Los que han buscado una experiencia mística o sanadora en los enteógenos, convirtiendo sin querer las prácticas ancestrales en un lucrativo negocio turístico, podrían en un futuro no tan lejano adquirir en forma de píldoras las substancias mediante las cuales “se manifiesta el alma” (la verdad es que ya se dispone de psilocibina en microdosis).

El alma se manifiesta en la forma en que caminamos, en los intereses que cultivamos, en la forma en que nos expresamos y, también, cuando enloquecemos. Y todo acto humano está mediado neurobiológicamente, por neurotransmisores que activan o inhiben vías neurales. Los alucinógenos actúan sobre un receptor serotoninérgico específico asociado a la aparición de alteraciones perceptuales e ideas delirantes, provocarían, por tanto, un estado alterado de conciencia en que no sería más probable que se revelara algún tipo de espíritu en comparación con lo que a muchos pacientes que experimentaron alguna vez un episodio psicótico ha acontecido.

Si para los médicos resulta muy difícil identificar y valorar una investigación como genuinamente científica, entre las innumerables con las que se nos pretende manipular con el afán de convertirnos en agentes de ventas de las corporaciones farmacéuticas, que son las que en la actualidad tienen el control de lo que se conoce y difunde, imaginen para quienes no tienen formación en el área.
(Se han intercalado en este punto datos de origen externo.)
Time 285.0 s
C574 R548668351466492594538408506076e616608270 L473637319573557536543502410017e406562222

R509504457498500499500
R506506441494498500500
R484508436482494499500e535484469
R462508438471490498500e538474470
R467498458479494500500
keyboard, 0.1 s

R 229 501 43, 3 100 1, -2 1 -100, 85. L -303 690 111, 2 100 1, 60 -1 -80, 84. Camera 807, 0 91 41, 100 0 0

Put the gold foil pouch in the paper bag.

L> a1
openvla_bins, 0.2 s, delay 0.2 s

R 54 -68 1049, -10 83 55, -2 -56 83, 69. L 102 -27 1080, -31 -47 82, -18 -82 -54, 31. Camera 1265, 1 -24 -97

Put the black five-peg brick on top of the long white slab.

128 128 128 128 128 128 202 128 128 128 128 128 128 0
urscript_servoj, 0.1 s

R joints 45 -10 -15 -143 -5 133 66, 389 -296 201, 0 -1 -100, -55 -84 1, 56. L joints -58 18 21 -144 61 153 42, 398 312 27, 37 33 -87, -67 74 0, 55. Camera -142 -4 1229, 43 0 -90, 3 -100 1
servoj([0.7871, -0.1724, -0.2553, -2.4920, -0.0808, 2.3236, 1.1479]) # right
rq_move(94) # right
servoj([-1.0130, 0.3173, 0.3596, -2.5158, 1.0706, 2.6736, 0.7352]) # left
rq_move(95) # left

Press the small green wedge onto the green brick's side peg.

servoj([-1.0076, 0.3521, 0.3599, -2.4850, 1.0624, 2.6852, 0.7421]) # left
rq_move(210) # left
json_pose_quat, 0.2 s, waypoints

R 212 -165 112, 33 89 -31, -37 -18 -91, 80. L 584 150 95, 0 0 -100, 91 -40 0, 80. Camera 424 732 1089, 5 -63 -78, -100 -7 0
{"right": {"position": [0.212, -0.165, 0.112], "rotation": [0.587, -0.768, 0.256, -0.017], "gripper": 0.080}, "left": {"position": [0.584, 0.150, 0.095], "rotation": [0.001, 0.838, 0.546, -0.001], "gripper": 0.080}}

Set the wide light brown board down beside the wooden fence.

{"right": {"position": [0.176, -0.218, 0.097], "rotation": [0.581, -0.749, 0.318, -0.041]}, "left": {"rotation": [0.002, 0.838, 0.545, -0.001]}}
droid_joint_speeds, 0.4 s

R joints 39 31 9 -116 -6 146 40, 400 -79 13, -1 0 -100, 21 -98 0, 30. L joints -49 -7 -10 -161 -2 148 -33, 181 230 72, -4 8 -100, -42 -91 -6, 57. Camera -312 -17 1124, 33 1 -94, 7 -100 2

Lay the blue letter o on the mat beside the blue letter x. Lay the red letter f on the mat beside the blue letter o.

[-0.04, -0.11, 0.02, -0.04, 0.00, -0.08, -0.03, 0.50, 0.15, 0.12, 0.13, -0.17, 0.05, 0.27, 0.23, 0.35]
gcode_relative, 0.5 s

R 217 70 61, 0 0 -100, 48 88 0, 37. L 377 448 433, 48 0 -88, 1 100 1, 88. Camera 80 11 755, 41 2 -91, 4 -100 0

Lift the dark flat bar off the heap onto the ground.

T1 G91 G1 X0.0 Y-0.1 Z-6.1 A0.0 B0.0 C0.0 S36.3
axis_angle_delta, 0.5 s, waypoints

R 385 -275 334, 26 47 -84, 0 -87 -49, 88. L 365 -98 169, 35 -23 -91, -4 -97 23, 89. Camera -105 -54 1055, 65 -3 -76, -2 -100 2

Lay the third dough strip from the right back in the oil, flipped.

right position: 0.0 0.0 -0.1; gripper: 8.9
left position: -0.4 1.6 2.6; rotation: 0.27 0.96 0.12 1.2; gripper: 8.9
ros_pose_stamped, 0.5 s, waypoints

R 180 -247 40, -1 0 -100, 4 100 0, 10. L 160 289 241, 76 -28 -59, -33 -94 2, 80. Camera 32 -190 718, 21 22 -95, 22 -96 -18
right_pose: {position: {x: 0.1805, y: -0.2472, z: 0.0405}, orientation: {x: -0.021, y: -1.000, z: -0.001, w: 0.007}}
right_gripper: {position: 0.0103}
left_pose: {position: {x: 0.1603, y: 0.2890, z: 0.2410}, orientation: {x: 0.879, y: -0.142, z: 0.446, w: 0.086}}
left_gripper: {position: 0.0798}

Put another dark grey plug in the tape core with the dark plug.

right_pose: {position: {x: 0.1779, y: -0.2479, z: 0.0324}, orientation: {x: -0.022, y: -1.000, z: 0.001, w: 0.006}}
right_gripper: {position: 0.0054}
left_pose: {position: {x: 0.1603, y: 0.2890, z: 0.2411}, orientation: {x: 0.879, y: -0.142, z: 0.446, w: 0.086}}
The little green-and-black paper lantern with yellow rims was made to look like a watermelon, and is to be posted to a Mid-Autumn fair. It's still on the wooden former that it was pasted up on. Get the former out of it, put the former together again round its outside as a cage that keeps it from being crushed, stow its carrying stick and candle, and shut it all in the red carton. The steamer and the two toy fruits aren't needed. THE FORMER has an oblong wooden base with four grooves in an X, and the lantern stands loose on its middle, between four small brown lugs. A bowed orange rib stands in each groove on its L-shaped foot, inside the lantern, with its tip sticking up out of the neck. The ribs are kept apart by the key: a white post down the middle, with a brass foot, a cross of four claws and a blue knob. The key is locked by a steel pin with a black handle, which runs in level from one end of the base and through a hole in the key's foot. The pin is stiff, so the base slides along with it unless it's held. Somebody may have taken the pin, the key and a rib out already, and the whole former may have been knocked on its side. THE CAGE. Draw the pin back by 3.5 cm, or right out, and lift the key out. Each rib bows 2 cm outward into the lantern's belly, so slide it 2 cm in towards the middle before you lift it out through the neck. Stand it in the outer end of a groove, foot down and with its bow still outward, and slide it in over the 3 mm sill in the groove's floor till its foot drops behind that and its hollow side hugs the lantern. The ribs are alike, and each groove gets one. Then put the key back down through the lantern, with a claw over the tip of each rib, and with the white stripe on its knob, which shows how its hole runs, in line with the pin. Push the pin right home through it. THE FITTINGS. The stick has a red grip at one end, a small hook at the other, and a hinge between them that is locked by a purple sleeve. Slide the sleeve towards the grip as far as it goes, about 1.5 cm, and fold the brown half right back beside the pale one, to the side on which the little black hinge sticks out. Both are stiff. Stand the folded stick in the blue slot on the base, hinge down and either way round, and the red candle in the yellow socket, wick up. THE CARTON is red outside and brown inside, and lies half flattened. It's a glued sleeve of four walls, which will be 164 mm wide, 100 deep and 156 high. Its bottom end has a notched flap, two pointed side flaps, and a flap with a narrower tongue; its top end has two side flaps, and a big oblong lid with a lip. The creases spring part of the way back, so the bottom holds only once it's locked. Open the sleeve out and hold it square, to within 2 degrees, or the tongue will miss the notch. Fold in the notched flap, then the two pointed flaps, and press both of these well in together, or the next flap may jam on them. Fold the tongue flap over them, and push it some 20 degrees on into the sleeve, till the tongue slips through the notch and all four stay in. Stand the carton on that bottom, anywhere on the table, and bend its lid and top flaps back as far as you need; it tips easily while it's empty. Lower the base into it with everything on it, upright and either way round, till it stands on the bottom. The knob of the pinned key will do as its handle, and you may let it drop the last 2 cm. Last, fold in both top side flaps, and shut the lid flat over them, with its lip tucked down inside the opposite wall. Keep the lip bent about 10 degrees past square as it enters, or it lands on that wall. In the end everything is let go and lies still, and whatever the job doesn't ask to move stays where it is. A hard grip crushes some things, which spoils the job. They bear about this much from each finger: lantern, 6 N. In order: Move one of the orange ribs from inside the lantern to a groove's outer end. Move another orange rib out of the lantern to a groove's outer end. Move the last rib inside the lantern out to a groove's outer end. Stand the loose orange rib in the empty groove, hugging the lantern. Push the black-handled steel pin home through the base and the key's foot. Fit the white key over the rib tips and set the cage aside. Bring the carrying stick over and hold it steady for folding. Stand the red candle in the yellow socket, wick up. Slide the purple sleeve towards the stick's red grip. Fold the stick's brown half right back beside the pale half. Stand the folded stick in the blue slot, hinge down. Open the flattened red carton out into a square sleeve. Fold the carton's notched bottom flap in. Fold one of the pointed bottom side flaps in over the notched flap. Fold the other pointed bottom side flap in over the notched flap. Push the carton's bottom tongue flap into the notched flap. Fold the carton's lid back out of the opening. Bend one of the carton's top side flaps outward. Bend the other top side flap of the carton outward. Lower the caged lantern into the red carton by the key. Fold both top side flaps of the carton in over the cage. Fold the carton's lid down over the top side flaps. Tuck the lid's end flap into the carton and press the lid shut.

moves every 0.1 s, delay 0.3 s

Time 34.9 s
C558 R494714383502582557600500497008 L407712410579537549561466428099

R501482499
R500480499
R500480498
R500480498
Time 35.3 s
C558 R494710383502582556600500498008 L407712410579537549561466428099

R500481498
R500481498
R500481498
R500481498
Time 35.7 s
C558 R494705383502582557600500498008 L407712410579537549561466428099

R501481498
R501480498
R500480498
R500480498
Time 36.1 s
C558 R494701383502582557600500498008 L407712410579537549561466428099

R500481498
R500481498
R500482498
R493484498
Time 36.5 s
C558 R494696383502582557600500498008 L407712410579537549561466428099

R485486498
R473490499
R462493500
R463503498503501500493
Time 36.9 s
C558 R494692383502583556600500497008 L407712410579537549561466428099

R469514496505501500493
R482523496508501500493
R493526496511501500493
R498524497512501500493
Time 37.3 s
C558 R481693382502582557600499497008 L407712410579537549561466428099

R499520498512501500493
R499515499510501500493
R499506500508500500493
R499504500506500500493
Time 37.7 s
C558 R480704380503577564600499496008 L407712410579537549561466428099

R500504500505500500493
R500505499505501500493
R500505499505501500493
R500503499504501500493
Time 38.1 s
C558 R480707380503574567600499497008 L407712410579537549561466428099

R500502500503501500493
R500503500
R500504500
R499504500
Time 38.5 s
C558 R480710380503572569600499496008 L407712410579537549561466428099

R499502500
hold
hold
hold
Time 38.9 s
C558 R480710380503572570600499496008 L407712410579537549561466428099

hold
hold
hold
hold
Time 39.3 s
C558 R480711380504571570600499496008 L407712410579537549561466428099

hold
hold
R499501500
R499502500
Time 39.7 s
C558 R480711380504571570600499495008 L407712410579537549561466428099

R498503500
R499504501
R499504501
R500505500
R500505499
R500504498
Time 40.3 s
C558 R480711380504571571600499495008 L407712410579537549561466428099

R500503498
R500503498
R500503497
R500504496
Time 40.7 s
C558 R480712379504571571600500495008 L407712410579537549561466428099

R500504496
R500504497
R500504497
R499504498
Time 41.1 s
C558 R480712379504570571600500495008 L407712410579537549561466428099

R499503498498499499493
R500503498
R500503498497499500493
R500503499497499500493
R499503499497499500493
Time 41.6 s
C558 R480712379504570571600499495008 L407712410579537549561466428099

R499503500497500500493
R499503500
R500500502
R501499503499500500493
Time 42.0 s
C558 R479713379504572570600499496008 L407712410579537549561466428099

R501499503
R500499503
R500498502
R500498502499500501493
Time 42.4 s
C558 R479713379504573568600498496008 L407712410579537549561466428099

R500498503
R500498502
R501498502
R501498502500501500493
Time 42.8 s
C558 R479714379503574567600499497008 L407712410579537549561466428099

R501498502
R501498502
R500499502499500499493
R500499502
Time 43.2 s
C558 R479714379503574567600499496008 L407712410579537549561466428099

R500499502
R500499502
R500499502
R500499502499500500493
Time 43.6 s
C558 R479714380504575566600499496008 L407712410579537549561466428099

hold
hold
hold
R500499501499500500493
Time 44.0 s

Concluiré este breve artículo con las palabras de un economista británico que cita el médico canadiense Joel Lexchin, quien es un estudioso de los avatares de la industria farmacéutica. Aunque su razonamiento sea de una obviedad absoluta, puesto que sólo hace referencia a la forma en que manifiestamente funciona el mundo de los negocios, vale la pena verlo por escrito, pues no informa de otra cosa más que de hechos indesmentibles:

“La teoría económica predice que las firmas invertirán en corromper la base de evidencias siempre y cuando los beneficios excedan a sus costos. Corrupción que se ampliará cuando a los reguladores les sea más difícil su detección. La inversión de la industria farmacéutica en promover sesgos en la base de evidencias, tanto clínicos como económicos, cubrirá todos los aspectos del proceso de evaluación. Tal inversión es probable que se haga extensiva tanto a discursos científicos como a políticos, haciendo su detección difícil y cara”.